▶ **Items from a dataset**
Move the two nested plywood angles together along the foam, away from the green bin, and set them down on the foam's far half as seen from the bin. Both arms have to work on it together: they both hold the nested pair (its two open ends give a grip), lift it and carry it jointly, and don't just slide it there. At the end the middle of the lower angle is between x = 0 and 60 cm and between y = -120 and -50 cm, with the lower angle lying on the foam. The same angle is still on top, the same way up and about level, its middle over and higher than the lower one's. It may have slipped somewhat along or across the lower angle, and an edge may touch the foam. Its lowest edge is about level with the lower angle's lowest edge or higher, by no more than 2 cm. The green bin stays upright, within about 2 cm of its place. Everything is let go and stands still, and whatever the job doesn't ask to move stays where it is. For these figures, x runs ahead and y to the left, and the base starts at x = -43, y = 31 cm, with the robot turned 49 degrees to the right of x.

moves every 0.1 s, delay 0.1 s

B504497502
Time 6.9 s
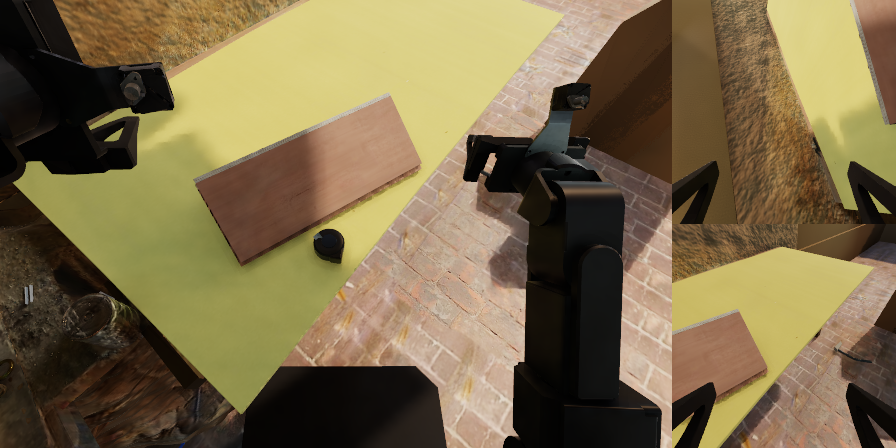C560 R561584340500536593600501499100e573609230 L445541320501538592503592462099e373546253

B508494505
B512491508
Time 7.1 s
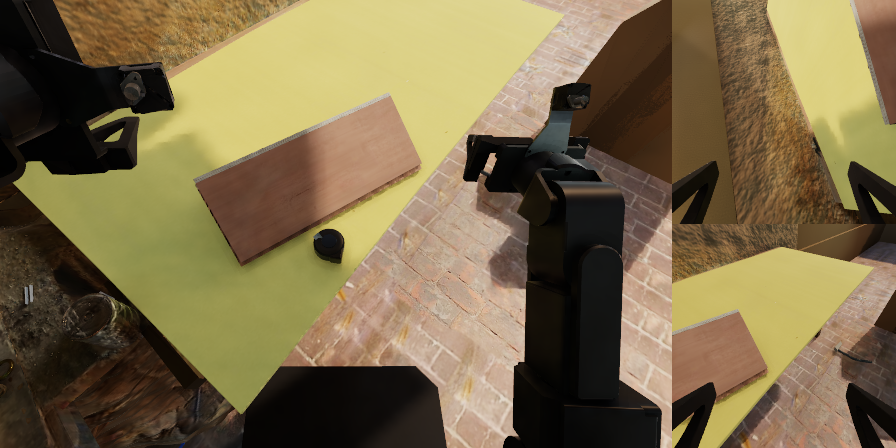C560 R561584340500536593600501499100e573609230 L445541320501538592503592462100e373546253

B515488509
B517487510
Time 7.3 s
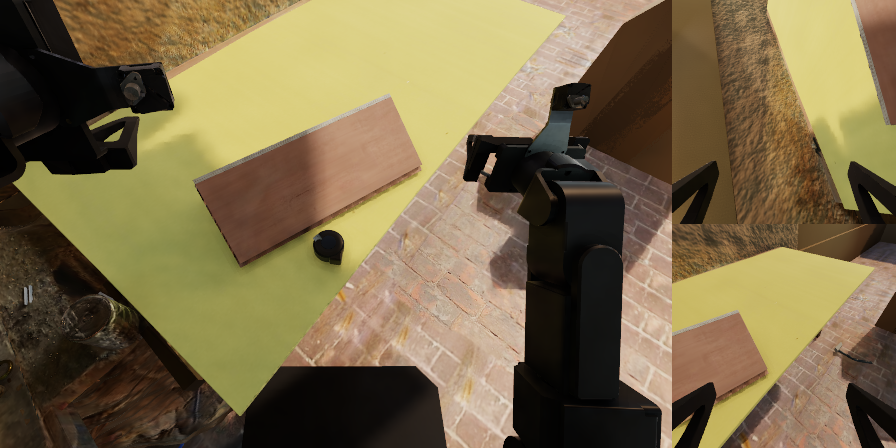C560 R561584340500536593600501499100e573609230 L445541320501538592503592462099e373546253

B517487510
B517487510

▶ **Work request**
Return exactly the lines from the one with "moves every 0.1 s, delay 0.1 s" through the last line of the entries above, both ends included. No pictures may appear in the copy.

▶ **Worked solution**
moves every 0.1 s, delay 0.1 s

B504497502
Time 6.9 s
C560 R561584340500536593600501499100e573609230 L445541320501538592503592462099e373546253

B508494505
B512491508
Time 7.1 s
C560 R561584340500536593600501499100e573609230 L445541320501538592503592462100e373546253

B515488509
B517487510
Time 7.3 s
C560 R561584340500536593600501499100e573609230 L445541320501538592503592462099e373546253

B517487510
B517487510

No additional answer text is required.